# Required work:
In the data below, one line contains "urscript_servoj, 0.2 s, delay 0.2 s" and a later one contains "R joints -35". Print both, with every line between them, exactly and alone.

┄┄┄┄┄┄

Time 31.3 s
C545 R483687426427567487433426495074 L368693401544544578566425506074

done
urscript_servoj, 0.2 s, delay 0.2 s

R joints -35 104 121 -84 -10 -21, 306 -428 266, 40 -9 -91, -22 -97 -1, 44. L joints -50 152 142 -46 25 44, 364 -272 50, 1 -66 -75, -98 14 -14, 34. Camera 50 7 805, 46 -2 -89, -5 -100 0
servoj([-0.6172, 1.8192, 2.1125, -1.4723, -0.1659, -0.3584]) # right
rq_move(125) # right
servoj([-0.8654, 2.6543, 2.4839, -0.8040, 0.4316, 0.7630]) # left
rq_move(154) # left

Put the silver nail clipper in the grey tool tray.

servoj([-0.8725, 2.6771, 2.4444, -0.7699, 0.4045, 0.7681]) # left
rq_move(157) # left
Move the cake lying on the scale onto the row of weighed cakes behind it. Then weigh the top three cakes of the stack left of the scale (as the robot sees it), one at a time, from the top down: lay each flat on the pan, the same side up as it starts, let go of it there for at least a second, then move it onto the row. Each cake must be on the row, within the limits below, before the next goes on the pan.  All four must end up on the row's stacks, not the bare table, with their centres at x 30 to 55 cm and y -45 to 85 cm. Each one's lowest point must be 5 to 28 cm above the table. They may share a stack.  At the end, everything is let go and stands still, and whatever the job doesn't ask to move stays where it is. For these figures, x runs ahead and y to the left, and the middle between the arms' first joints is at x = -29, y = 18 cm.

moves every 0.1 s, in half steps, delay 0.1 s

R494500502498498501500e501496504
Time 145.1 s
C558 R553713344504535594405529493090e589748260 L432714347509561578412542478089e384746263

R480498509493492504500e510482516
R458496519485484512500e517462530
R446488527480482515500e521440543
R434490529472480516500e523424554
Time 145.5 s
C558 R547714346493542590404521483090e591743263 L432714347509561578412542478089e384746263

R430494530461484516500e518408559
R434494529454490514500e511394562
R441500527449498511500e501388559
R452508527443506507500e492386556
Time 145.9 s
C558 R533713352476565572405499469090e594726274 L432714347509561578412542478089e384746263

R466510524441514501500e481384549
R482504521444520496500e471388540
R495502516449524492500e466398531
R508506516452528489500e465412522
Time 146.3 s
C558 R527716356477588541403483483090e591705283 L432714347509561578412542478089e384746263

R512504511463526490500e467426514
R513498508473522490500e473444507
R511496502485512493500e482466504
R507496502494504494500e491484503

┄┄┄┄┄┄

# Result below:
urscript_servoj, 0.2 s, delay 0.2 s

R joints -35 104 121 -84 -10 -21, 306 -428 266, 40 -9 -91, -22 -97 -1, 44. L joints -50 152 142 -46 25 44, 364 -272 50, 1 -66 -75, -98 14 -14, 34. Camera 50 7 805, 46 -2 -89, -5 -100 0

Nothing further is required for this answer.